Les Cénobites précédé de Le bidet et autres histoires
Mirios Hakkas croyait à un monde plus juste : il fut broyé, comme tant d'autres, entre le pouvoir de droite et les caciques de son parti. Puis ce fut la lutte finale : un vain combat contre le cancer. Mort à 40 ans, Hakkas n'a laissé que trois livres, dont voici les deux derniers. Les nouvelles du Bidet (1970) et des Cénobites (1972). Traduit du grec par Noëlle Bertin, Yseult Dimakopoulos, Dominique Dourojeanni et Michel Volkovitch. 161 p.(1997)
Né en 1931, Marios Hakkas passe sa vie dans la banlieue populaire d'Athènes, hormis les années de prison (1954-1958 puis un mois en 1967), en raison de son engagement politique. Atteint d'un cancer en 1969, il consacre tout son temps à l'écriture et meurt en juillet 1972.
Extrait
PRÉFACE
Màrios Hàkkas en aura bavé toute sa vie. Né en 1931 dans une famille pauvre, il grandit sous l’Occupation, puis la Guerre Civile. Devenu communiste, il est persécuté en même temps par la droite au pouvoir, qui l’envoie en prison pour quatre ans, et par le Parti, que sa franchise indispose. Il vit de petits boulots, représentant, artisan, consacrant tout son temps libre à l’association culturelle qu’il a fondée avec des amis. A trente-huit ans il attrape le cancer, et meurt trois ans plus tard.
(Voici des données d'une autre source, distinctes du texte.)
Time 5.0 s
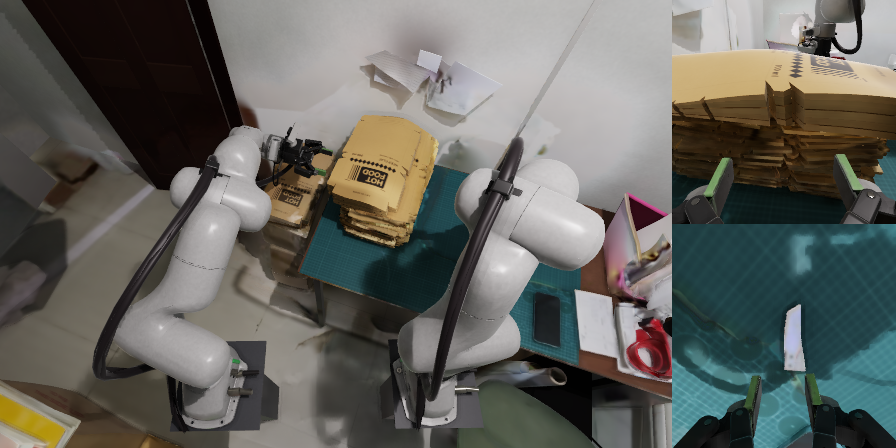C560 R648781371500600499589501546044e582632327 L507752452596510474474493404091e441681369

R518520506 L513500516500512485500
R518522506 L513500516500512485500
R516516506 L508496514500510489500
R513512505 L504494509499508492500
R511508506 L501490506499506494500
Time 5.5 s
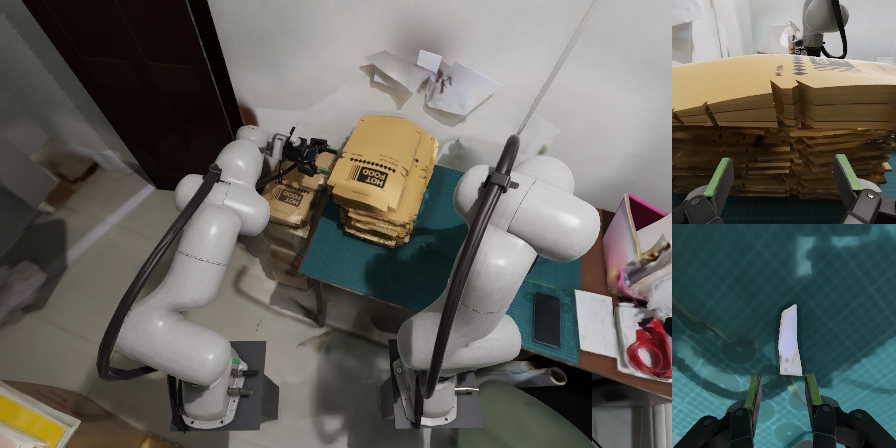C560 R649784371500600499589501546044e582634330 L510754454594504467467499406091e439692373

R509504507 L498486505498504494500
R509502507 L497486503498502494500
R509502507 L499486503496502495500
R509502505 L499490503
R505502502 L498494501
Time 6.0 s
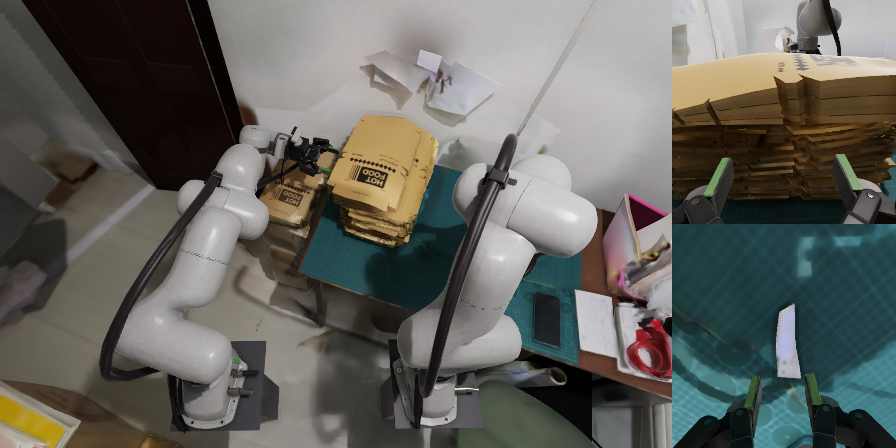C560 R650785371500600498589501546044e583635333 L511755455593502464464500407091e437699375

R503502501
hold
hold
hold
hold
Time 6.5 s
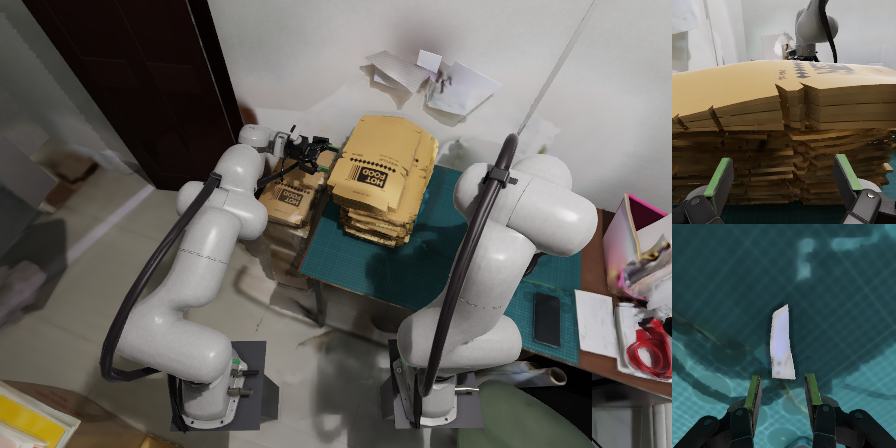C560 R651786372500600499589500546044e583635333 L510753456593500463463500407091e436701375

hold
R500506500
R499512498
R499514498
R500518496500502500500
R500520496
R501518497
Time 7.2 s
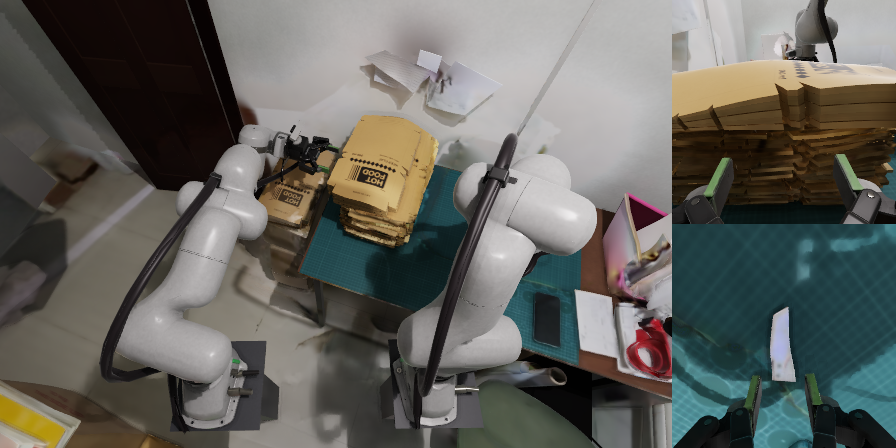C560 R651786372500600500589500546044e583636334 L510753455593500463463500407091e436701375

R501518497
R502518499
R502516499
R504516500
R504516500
Ses écrits ? Quelques poèmes, trois pièces en un acte, trois recueils de nouvelles. C’est tout. Une œuvre en miettes, comme sa vie. Des pages volées à cette vie trop dure, puis à la mort ; les unes griffonnées en hâte sur des paquets de cigarettes, les autres dictées sur des lits d’hôpital. Au fond, vu les circonstances, Hàkkas n’a pas peu écrit, mais beaucoup...
Comme tout ce qu’il a laissé. Le bidet (1970) et Les cénobites (1972), ses deux grands recueils, sont d’abord une chronique : l’histoire d’une vie, la sienne, à peine teintée de fiction ; et en même temps, celle de sa génération. Une autobiographie collective.
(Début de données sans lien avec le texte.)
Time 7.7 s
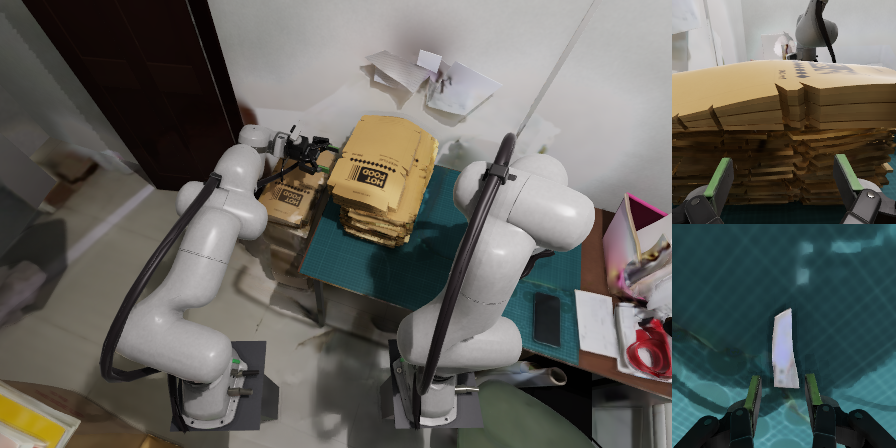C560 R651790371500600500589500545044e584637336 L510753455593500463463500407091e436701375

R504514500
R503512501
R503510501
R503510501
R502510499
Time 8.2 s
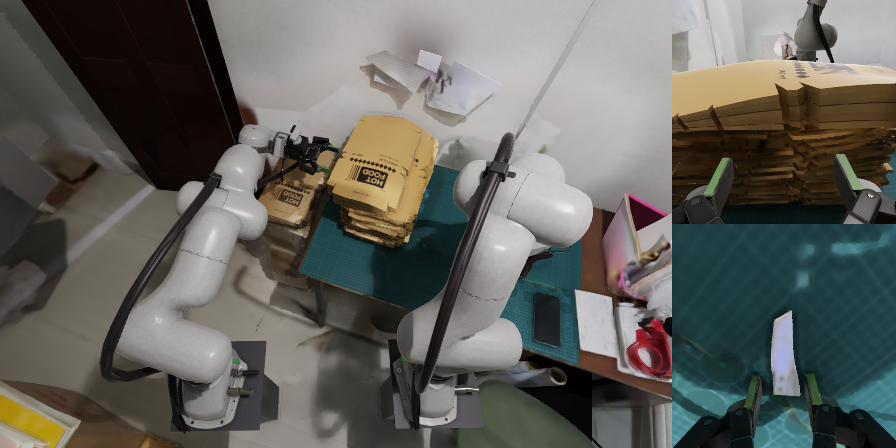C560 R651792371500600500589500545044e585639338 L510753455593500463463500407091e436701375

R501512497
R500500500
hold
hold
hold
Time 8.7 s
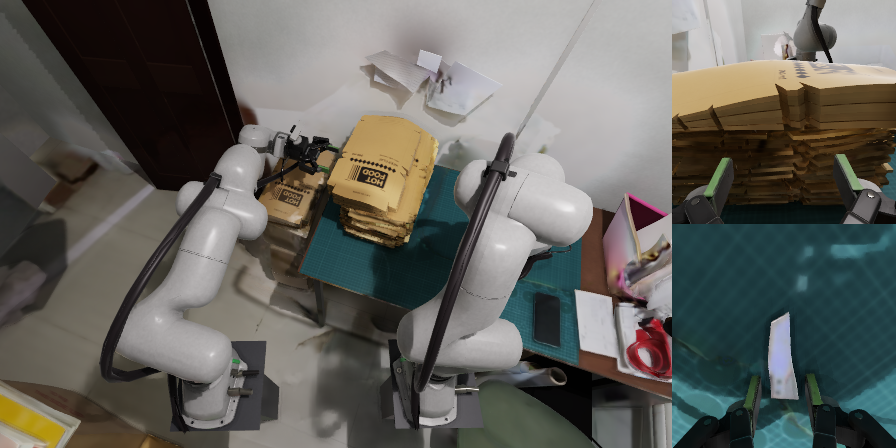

Ils étaient jeunes, idéalistes, et la plupart ont héroïquement résisté à la répression. Vingt ans plus tard, on les retrouve embourgeoisés, avachis, vaincus par le confort moderne. (Enfin, tout est relatif : ce que l’auteur reproche à ses compatriotes, c’est de se faire installer... un bidet.) Triste Grèce des années 60, encore secouée par son passé, déjà bousculée par le futur. Le bidet, ricanant requiem pour une génération foutue, festival de sarcasmes et de provocations diverses, en trace un portrait plein de rage, d’humour, de féroce lucidité.
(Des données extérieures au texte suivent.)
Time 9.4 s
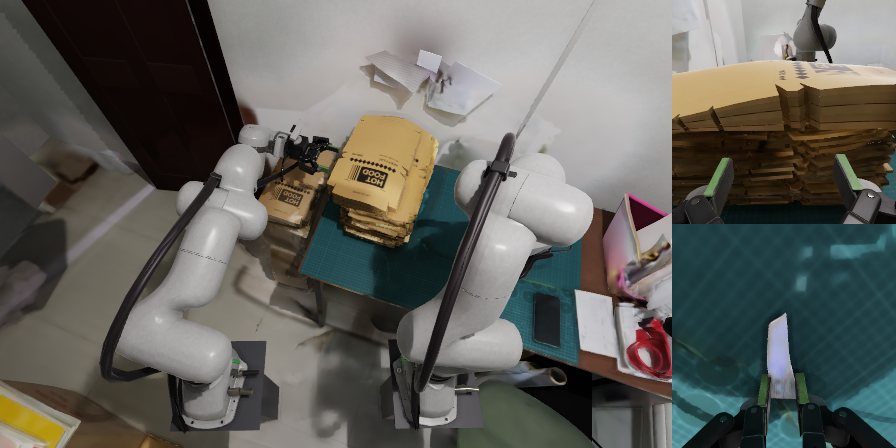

Mais Hàkkas n’est pas seulement un virtuose de la satire. Il a beau râler, sa tendresse affleure à toutes les pages ; il n’y a qu’à l’entendre évoquer Kessariani, le faubourg populaire d’Athènes où il passa toute sa vie, où se déroulent ses histoires, et les petites gens qui l’habitent. Et puis Hàkkas n’a pas l’esprit sectaire, le monde pour lui n’a pas cette allure bien carrée, les bons ici les méchants là-bas, si rassurante pour les naïfs. Il sait voir les pailles et les poutres dans tous les yeux — y compris dans les siens. Où a-t-il donc appris ça, en ce temps-là ?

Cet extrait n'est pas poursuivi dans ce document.